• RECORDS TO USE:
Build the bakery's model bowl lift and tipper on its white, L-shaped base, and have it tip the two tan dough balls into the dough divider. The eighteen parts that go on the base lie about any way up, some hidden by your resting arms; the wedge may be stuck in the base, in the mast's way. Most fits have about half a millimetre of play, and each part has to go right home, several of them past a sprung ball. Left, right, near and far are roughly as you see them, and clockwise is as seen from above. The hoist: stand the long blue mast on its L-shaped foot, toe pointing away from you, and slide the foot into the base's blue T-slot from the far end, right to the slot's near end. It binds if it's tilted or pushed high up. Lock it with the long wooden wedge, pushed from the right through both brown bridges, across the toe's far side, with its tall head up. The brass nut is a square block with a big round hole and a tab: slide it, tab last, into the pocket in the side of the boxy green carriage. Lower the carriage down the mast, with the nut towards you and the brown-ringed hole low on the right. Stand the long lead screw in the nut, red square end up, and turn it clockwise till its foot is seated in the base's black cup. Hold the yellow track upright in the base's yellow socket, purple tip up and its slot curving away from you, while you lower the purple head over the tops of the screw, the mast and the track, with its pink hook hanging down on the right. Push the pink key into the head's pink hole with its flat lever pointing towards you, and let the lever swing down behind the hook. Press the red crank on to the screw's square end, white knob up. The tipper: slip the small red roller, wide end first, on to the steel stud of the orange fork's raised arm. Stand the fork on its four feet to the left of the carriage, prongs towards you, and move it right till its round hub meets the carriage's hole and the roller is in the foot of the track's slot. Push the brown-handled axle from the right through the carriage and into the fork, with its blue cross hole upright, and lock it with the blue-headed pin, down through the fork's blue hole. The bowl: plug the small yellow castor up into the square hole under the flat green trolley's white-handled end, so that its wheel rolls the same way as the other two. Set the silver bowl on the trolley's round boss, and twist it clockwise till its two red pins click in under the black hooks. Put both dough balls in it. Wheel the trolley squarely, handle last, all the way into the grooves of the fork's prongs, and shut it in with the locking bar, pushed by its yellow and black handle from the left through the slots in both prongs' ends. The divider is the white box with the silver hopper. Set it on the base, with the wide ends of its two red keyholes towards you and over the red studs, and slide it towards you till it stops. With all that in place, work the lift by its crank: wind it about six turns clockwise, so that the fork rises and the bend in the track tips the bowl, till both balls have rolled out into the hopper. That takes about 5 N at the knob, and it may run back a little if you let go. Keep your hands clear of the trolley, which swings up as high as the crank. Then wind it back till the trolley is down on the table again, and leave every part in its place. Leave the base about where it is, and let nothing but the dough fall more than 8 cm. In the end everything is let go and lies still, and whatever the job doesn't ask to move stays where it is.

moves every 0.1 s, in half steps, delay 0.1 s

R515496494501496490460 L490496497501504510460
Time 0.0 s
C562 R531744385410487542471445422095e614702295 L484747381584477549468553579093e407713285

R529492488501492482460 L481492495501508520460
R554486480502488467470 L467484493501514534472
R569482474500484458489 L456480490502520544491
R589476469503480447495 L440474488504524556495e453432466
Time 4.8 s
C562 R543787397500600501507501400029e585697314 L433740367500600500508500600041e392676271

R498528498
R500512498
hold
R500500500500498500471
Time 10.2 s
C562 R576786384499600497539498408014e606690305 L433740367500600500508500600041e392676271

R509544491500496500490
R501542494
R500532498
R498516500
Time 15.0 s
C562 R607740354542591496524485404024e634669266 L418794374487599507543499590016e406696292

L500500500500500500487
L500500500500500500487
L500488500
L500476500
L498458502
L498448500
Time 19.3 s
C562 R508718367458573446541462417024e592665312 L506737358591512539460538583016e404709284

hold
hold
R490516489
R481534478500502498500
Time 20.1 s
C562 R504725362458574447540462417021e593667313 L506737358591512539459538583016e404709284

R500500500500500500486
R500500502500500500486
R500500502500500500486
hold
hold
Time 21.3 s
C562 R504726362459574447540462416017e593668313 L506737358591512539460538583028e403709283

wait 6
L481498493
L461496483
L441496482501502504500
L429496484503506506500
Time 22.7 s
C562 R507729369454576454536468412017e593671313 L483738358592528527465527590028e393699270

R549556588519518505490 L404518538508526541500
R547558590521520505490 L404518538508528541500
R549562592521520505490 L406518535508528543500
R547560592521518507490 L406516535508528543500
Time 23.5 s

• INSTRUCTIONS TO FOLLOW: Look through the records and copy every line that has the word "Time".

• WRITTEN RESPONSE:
Time 0.0 s
Time 4.8 s
Time 10.2 s
Time 15.0 s
Time 19.3 s
Time 20.1 s
Time 21.3 s
Time 22.7 s
Time 23.5 s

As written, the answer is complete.